Lapor, menghadap Kepala Kantor. Ternyata belum datang, katanya biasanya datangnya paling jam sembilan atau jam sepuluh, alamak. Kami berlima masuk kantor ini. Memang kantor pertama saya waktu itu kata orang kantor yang kurang jelas. Tak tahu apanya yang kurang jelas. Plesetannya saja Kerja Terus Untuk Apa (???). Setelah Sang KK datang, barulah melapor dan diberi arahan ini dan itu, biasalah. Ternyata beliau seorang yang eksentrik, bahkan kata orang-orang di situ termasuk slebor juga. Kadang-kadang suka melawan instansi vertikal di atasnya. Wah, seru nih.
Kami pun dibagi tugas dan langsung hari itu diberi arahan tentang tugas yang harus dikerjakan serta tak lupa berkenalan dengan para karyawan-karyawati di situ.
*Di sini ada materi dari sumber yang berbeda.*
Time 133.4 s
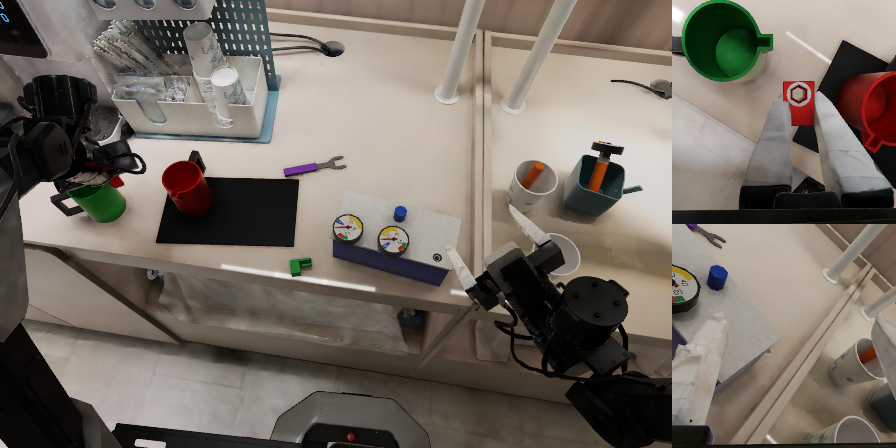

Saya satu Seksi dengan si Harat, Tatak, Ikoer, dan Jejen sendiri-sendiri di Seksi yang lain. Di situlah bertemu dengan Cak Irul, senior yang juga Ustadz kocak. Sekarang dia di Jakarta.
Demikianlah hari-hari pertama diisi dengan perkenalan, dengan pekerjaan baru, teman-teman kantor baru, suasana baru, lingkungan baru, dan lain-lain yang semuanya baru. Tinggal masih numpang sambil mencari tempat kost atau kontrakan yang pas, tempat dan harganya.
Ada satu pengalaman waktu numpang tinggal di sana. Suatu ketika datang senior yang kayaknya angkatan lama berkunjung ke sana. Dia datang bawa mobil sedan bro, bagus, mengkilap. Apa mereknya gak tahu. Mana tahu yang gituan, orang kampung. Sebentar di situ bicaranya tak terjangkau. Beberapa kali dia ngomong sendiri tak tahu dengan siapa. Dia pake henpon. Itu tahun 1995 lho, penghasilan saya saja waktu itu sekitar 400 ribuan. Yang bersangkutan adalah salah satu aparat instansi yang bertugas mengumpulkan pemasukan buat negara. Prihatin.